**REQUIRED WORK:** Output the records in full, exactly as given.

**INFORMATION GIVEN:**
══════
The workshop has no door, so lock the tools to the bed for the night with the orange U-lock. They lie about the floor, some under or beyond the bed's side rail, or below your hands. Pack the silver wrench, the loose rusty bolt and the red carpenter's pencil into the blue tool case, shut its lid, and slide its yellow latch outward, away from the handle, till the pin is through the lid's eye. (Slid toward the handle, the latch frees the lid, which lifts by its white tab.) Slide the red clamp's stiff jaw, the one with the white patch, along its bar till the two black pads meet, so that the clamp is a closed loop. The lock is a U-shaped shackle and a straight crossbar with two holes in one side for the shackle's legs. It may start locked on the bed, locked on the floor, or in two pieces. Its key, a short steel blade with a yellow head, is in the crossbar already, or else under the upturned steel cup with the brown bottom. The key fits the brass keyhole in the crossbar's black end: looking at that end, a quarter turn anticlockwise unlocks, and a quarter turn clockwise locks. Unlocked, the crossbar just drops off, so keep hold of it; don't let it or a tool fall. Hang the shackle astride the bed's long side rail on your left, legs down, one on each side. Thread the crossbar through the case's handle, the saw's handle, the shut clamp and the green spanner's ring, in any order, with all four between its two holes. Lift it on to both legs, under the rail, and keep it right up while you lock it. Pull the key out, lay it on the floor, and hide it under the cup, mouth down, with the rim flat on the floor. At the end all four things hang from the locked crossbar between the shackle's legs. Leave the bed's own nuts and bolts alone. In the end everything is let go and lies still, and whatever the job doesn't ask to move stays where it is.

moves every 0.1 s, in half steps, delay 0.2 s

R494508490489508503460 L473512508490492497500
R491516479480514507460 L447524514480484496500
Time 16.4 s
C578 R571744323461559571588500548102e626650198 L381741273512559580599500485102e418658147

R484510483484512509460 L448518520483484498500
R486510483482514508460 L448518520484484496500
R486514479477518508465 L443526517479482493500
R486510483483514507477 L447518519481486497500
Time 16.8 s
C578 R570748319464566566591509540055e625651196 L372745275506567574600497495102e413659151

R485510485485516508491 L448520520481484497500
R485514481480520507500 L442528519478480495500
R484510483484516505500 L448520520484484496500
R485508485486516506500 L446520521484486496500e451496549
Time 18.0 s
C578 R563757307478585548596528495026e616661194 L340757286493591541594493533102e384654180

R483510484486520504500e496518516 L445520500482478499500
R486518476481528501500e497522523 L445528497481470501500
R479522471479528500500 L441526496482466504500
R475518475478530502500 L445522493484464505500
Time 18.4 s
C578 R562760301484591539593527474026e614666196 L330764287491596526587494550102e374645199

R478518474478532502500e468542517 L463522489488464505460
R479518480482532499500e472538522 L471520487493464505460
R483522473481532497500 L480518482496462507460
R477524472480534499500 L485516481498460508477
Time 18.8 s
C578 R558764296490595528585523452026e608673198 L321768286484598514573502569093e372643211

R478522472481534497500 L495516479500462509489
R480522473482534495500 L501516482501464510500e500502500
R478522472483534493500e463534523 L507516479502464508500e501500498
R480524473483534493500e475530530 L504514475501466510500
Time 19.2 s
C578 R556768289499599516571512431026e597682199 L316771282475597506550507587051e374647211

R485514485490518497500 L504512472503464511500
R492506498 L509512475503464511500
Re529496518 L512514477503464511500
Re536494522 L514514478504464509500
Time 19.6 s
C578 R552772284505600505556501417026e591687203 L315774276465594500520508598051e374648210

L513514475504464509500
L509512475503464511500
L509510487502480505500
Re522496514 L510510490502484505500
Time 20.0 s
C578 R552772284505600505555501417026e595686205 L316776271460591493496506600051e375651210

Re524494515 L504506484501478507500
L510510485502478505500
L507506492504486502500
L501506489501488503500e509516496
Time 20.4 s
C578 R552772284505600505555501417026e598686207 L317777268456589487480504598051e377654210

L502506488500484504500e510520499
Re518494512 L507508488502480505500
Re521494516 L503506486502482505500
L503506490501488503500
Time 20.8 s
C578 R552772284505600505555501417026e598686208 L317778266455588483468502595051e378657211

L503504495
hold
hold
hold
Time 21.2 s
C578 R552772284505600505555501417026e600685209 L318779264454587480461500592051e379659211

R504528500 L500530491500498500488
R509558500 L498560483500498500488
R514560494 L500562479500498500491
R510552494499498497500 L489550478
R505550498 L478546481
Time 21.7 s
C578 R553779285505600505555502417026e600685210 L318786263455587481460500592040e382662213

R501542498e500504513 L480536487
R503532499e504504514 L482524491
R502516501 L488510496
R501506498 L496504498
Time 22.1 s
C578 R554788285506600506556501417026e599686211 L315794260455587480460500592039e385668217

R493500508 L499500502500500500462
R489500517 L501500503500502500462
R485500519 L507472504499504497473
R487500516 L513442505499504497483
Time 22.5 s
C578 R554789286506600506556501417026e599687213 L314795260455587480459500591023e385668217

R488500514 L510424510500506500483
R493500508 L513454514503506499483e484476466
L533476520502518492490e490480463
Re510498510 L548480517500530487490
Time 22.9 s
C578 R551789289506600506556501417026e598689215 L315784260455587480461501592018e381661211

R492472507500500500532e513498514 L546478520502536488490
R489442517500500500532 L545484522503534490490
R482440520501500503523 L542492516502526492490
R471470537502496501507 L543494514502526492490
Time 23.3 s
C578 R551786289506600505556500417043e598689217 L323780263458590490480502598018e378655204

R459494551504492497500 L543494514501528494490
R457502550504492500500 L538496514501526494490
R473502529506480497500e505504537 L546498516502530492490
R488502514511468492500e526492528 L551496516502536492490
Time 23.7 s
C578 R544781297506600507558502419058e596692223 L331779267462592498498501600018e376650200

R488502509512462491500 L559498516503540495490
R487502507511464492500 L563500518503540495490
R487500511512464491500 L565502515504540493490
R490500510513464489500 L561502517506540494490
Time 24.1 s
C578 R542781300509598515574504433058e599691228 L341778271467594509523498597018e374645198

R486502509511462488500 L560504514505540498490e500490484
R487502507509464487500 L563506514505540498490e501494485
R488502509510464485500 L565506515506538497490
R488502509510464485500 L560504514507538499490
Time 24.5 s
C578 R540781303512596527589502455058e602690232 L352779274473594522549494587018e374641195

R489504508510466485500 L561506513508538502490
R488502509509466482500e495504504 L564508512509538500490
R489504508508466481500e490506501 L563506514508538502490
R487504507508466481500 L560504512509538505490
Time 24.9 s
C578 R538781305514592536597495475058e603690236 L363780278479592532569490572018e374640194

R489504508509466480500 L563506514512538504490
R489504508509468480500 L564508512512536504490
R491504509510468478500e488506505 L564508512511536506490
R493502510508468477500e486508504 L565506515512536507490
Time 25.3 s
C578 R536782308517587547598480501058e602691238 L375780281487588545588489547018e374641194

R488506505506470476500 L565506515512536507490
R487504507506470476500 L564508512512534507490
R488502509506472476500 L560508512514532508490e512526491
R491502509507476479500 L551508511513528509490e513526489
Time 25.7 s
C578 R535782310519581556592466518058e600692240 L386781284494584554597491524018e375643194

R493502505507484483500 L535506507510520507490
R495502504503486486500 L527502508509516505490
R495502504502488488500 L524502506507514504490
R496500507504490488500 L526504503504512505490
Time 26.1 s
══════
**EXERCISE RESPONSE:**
The workshop has no door, so lock the tools to the bed for the night with the orange U-lock. They lie about the floor, some under or beyond the bed's side rail, or below your hands. Pack the silver wrench, the loose rusty bolt and the red carpenter's pencil into the blue tool case, shut its lid, and slide its yellow latch outward, away from the handle, till the pin is through the lid's eye. (Slid toward the handle, the latch frees the lid, which lifts by its white tab.) Slide the red clamp's stiff jaw, the one with the white patch, along its bar till the two black pads meet, so that the clamp is a closed loop. The lock is a U-shaped shackle and a straight crossbar with two holes in one side for the shackle's legs. It may start locked on the bed, locked on the floor, or in two pieces. Its key, a short steel blade with a yellow head, is in the crossbar already, or else under the upturned steel cup with the brown bottom. The key fits the brass keyhole in the crossbar's black end: looking at that end, a quarter turn anticlockwise unlocks, and a quarter turn clockwise locks. Unlocked, the crossbar just drops off, so keep hold of it; don't let it or a tool fall. Hang the shackle astride the bed's long side rail on your left, legs down, one on each side. Thread the crossbar through the case's handle, the saw's handle, the shut clamp and the green spanner's ring, in any order, with all four between its two holes. Lift it on to both legs, under the rail, and keep it right up while you lock it. Pull the key out, lay it on the floor, and hide it under the cup, mouth down, with the rim flat on the floor. At the end all four things hang from the locked crossbar between the shackle's legs. Leave the bed's own nuts and bolts alone. In the end everything is let go and lies still, and whatever the job doesn't ask to move stays where it is.

moves every 0.1 s, in half steps, delay 0.2 s

R494508490489508503460 L473512508490492497500
R491516479480514507460 L447524514480484496500
Time 16.4 s
C578 R571744323461559571588500548102e626650198 L381741273512559580599500485102e418658147

R484510483484512509460 L448518520483484498500
R486510483482514508460 L448518520484484496500
R486514479477518508465 L443526517479482493500
R486510483483514507477 L447518519481486497500
Time 16.8 s
C578 R570748319464566566591509540055e625651196 L372745275506567574600497495102e413659151

R485510485485516508491 L448520520481484497500
R485514481480520507500 L442528519478480495500
R484510483484516505500 L448520520484484496500
R485508485486516506500 L446520521484486496500e451496549
Time 18.0 s
C578 R563757307478585548596528495026e616661194 L340757286493591541594493533102e384654180

R483510484486520504500e496518516 L445520500482478499500
R486518476481528501500e497522523 L445528497481470501500
R479522471479528500500 L441526496482466504500
R475518475478530502500 L445522493484464505500
Time 18.4 s
C578 R562760301484591539593527474026e614666196 L330764287491596526587494550102e374645199

R478518474478532502500e468542517 L463522489488464505460
R479518480482532499500e472538522 L471520487493464505460
R483522473481532497500 L480518482496462507460
R477524472480534499500 L485516481498460508477
Time 18.8 s
C578 R558764296490595528585523452026e608673198 L321768286484598514573502569093e372643211

R478522472481534497500 L495516479500462509489
R480522473482534495500 L501516482501464510500e500502500
R478522472483534493500e463534523 L507516479502464508500e501500498
R480524473483534493500e475530530 L504514475501466510500
Time 19.2 s
C578 R556768289499599516571512431026e597682199 L316771282475597506550507587051e374647211

R485514485490518497500 L504512472503464511500
R492506498 L509512475503464511500
Re529496518 L512514477503464511500
Re536494522 L514514478504464509500
Time 19.6 s
C578 R552772284505600505556501417026e591687203 L315774276465594500520508598051e374648210

L513514475504464509500
L509512475503464511500
L509510487502480505500
Re522496514 L510510490502484505500
Time 20.0 s
C578 R552772284505600505555501417026e595686205 L316776271460591493496506600051e375651210

Re524494515 L504506484501478507500
L510510485502478505500
L507506492504486502500
L501506489501488503500e509516496
Time 20.4 s
C578 R552772284505600505555501417026e598686207 L317777268456589487480504598051e377654210

L502506488500484504500e510520499
Re518494512 L507508488502480505500
Re521494516 L503506486502482505500
L503506490501488503500
Time 20.8 s
C578 R552772284505600505555501417026e598686208 L317778266455588483468502595051e378657211

L503504495
hold
hold
hold
Time 21.2 s
C578 R552772284505600505555501417026e600685209 L318779264454587480461500592051e379659211

R504528500 L500530491500498500488
R509558500 L498560483500498500488
R514560494 L500562479500498500491
R510552494499498497500 L489550478
R505550498 L478546481
Time 21.7 s
C578 R553779285505600505555502417026e600685210 L318786263455587481460500592040e382662213

R501542498e500504513 L480536487
R503532499e504504514 L482524491
R502516501 L488510496
R501506498 L496504498
Time 22.1 s
C578 R554788285506600506556501417026e599686211 L315794260455587480460500592039e385668217

R493500508 L499500502500500500462
R489500517 L501500503500502500462
R485500519 L507472504499504497473
R487500516 L513442505499504497483
Time 22.5 s
C578 R554789286506600506556501417026e599687213 L314795260455587480459500591023e385668217

R488500514 L510424510500506500483
R493500508 L513454514503506499483e484476466
L533476520502518492490e490480463
Re510498510 L548480517500530487490
Time 22.9 s
C578 R551789289506600506556501417026e598689215 L315784260455587480461501592018e381661211

R492472507500500500532e513498514 L546478520502536488490
R489442517500500500532 L545484522503534490490
R482440520501500503523 L542492516502526492490
R471470537502496501507 L543494514502526492490
Time 23.3 s
C578 R551786289506600505556500417043e598689217 L323780263458590490480502598018e378655204

R459494551504492497500 L543494514501528494490
R457502550504492500500 L538496514501526494490
R473502529506480497500e505504537 L546498516502530492490
R488502514511468492500e526492528 L551496516502536492490
Time 23.7 s
C578 R544781297506600507558502419058e596692223 L331779267462592498498501600018e376650200

R488502509512462491500 L559498516503540495490
R487502507511464492500 L563500518503540495490
R487500511512464491500 L565502515504540493490
R490500510513464489500 L561502517506540494490
Time 24.1 s
C578 R542781300509598515574504433058e599691228 L341778271467594509523498597018e374645198

R486502509511462488500 L560504514505540498490e500490484
R487502507509464487500 L563506514505540498490e501494485
R488502509510464485500 L565506515506538497490
R488502509510464485500 L560504514507538499490
Time 24.5 s
C578 R540781303512596527589502455058e602690232 L352779274473594522549494587018e374641195

R489504508510466485500 L561506513508538502490
R488502509509466482500e495504504 L564508512509538500490
R489504508508466481500e490506501 L563506514508538502490
R487504507508466481500 L560504512509538505490
Time 24.9 s
C578 R538781305514592536597495475058e603690236 L363780278479592532569490572018e374640194

R489504508509466480500 L563506514512538504490
R489504508509468480500 L564508512512536504490
R491504509510468478500e488506505 L564508512511536506490
R493502510508468477500e486508504 L565506515512536507490
Time 25.3 s
C578 R536782308517587547598480501058e602691238 L375780281487588545588489547018e374641194

R488506505506470476500 L565506515512536507490
R487504507506470476500 L564508512512534507490
R488502509506472476500 L560508512514532508490e512526491
R491502509507476479500 L551508511513528509490e513526489
Time 25.7 s
C578 R535782310519581556592466518058e600692240 L386781284494584554597491524018e375643194

R493502505507484483500 L535506507510520507490
R495502504503486486500 L527502508509516505490
R495502504502488488500 L524502506507514504490
R496500507504490488500 L526504503504512505490
Time 26.1 s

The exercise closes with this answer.